Les 1re ont accueilli Louis-Philippe Dalembert, écrivain haïtien, grand voyageur puisque ses études, ses parcours universitaires et professionnels l’ont poussé à s’installer successivement à Jérusalem, en Amérique du Nord et du Sud, dans les différents pays d’Afrique, à Paris, à la Villa Médicis. Faute de temps les élèves n’avaient pas pu se procurer son dernier livre mais avaient reçu via Internet plusieurs poèmes qui leur ont permis d’approcher le style et la sensibilité de l’auteur. C’était ce dont ils avaient besoin pour leur donner l’envie d’écrire à leur tour. Deux rencontres d’1 h 30 avec une classe de 1re L et une classe de 1re S à l’initiative, pour cette dernière, du professeur de sciences économiques, un détail qui ne manque pas d’importance. Deux groupes très différents dans leurs approches. Les questions des littéraires se sont portées sur l’écriture, l’inspiration, les langues de l’écrivain, celle de son pays d’origine et/ou le français vestige de la colonisation. Les élèves de la section scientifique ont abordé des sujets plus généraux mais tout aussi intéressants, socio-économiques, politiques, se sont renseignés sur les coutumes, les habitudes, les difficultés pour diffuser les écrits dans les pays où lire est un luxe réservé à une minorité.

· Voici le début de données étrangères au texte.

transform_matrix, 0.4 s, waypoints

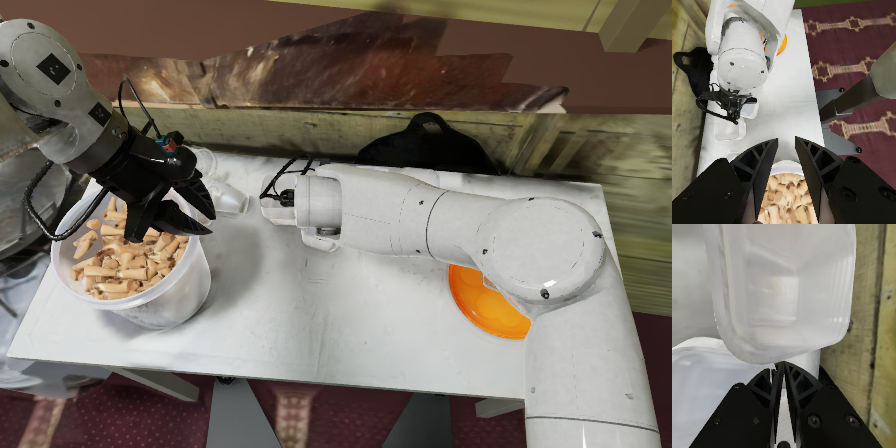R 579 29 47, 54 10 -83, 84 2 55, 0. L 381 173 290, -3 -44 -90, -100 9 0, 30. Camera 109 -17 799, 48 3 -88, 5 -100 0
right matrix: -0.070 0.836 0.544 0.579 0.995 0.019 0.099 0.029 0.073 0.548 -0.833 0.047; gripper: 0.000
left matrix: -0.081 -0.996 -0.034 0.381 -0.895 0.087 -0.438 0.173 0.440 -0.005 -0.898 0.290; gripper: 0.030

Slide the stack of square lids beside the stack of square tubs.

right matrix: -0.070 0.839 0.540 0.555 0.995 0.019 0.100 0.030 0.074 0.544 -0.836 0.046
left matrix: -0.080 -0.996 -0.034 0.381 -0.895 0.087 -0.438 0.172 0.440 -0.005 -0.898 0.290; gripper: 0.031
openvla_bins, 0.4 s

Les 2de ont été bousculés par Gabriel Okoundji qui, non seulement ne leur a pas récité des passages entiers du Cid ou du Lac de Lamartine, comme l’avait fait Louis-Philippe Dalembert la veille, mais les a dissuadés avec un certain humour, de se soumettre à la loi des alexandrins, provocation certes, histoire de les affranchir des contraintes littéraires pour mieux libérer la Parole. Surpris dans un premier temps, sur la défensive quelquefois, les élèves ont joué le jeu littéraire en passant avec une grande simplicité de l’écrit à l’oral et en offrant à tous, leurs textes. Un exercice pourtant difficile dans la mesure où Gabriel Okoundji remettait sans cesse en question leurs lectures jusqu’à ce que le produit corresponde aux sentiments couchés sur le papier. Très différente des rencontres précédentes, celle-ci a étonné les élèves qui s’attendaient au jeu habituel des questions/réponses faites aux écrivains et qui n’imaginaient guère être mis sur la sellette ! Nul doute que cet échange a créé dans la classe un climat de confiance sans lequel il est difficile d’exprimer et de partager les mots de la poésie.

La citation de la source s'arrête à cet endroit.